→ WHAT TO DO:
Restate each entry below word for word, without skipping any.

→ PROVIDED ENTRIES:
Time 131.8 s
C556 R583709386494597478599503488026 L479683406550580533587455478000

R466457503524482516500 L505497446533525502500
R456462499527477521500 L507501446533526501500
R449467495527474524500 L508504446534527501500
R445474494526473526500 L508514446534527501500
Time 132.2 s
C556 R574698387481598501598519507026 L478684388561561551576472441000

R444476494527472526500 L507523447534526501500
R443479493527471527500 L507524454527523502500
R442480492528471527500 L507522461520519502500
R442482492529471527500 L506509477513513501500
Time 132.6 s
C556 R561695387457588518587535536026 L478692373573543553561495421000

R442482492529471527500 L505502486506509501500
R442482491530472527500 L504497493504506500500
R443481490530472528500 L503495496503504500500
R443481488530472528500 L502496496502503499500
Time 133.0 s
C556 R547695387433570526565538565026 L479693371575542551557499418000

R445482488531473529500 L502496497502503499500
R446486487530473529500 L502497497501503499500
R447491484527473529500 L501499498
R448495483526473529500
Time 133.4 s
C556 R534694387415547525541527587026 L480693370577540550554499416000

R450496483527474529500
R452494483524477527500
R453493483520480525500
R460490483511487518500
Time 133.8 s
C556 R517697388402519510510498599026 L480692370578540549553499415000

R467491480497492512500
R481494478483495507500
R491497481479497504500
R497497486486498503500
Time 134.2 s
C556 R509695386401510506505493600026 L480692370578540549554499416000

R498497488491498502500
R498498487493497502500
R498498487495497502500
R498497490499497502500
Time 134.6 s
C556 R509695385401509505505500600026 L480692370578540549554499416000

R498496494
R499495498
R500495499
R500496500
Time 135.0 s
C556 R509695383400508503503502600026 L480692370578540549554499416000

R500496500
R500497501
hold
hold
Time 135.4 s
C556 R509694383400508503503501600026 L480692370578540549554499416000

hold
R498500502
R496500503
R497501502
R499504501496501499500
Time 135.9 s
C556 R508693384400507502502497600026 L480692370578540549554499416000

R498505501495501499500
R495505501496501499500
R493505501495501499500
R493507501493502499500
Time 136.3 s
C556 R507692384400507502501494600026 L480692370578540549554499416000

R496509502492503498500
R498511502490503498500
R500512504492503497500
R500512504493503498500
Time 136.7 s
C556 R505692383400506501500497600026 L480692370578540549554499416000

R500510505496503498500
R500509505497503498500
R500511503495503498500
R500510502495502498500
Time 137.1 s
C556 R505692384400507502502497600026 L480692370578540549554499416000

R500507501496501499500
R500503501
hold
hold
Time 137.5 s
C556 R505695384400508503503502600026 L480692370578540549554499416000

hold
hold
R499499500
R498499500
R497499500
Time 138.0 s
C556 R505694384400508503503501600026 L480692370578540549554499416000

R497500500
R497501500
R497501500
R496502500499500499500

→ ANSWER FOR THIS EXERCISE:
Time 131.8 s
C556 R583709386494597478599503488026 L479683406550580533587455478000

R466457503524482516500 L505497446533525502500
R456462499527477521500 L507501446533526501500
R449467495527474524500 L508504446534527501500
R445474494526473526500 L508514446534527501500
Time 132.2 s
C556 R574698387481598501598519507026 L478684388561561551576472441000

R444476494527472526500 L507523447534526501500
R443479493527471527500 L507524454527523502500
R442480492528471527500 L507522461520519502500
R442482492529471527500 L506509477513513501500
Time 132.6 s
C556 R561695387457588518587535536026 L478692373573543553561495421000

R442482492529471527500 L505502486506509501500
R442482491530472527500 L504497493504506500500
R443481490530472528500 L503495496503504500500
R443481488530472528500 L502496496502503499500
Time 133.0 s
C556 R547695387433570526565538565026 L479693371575542551557499418000

R445482488531473529500 L502496497502503499500
R446486487530473529500 L502497497501503499500
R447491484527473529500 L501499498
R448495483526473529500
Time 133.4 s
C556 R534694387415547525541527587026 L480693370577540550554499416000

R450496483527474529500
R452494483524477527500
R453493483520480525500
R460490483511487518500
Time 133.8 s
C556 R517697388402519510510498599026 L480692370578540549553499415000

R467491480497492512500
R481494478483495507500
R491497481479497504500
R497497486486498503500
Time 134.2 s
C556 R509695386401510506505493600026 L480692370578540549554499416000

R498497488491498502500
R498498487493497502500
R498498487495497502500
R498497490499497502500
Time 134.6 s
C556 R509695385401509505505500600026 L480692370578540549554499416000

R498496494
R499495498
R500495499
R500496500
Time 135.0 s
C556 R509695383400508503503502600026 L480692370578540549554499416000

R500496500
R500497501
hold
hold
Time 135.4 s
C556 R509694383400508503503501600026 L480692370578540549554499416000

hold
R498500502
R496500503
R497501502
R499504501496501499500
Time 135.9 s
C556 R508693384400507502502497600026 L480692370578540549554499416000

R498505501495501499500
R495505501496501499500
R493505501495501499500
R493507501493502499500
Time 136.3 s
C556 R507692384400507502501494600026 L480692370578540549554499416000

R496509502492503498500
R498511502490503498500
R500512504492503497500
R500512504493503498500
Time 136.7 s
C556 R505692383400506501500497600026 L480692370578540549554499416000

R500510505496503498500
R500509505497503498500
R500511503495503498500
R500510502495502498500
Time 137.1 s
C556 R505692384400507502502497600026 L480692370578540549554499416000

R500507501496501499500
R500503501
hold
hold
Time 137.5 s
C556 R505695384400508503503502600026 L480692370578540549554499416000

hold
hold
R499499500
R498499500
R497499500
Time 138.0 s
C556 R505694384400508503503501600026 L480692370578540549554499416000

R497500500
R497501500
R497501500
R496502500499500499500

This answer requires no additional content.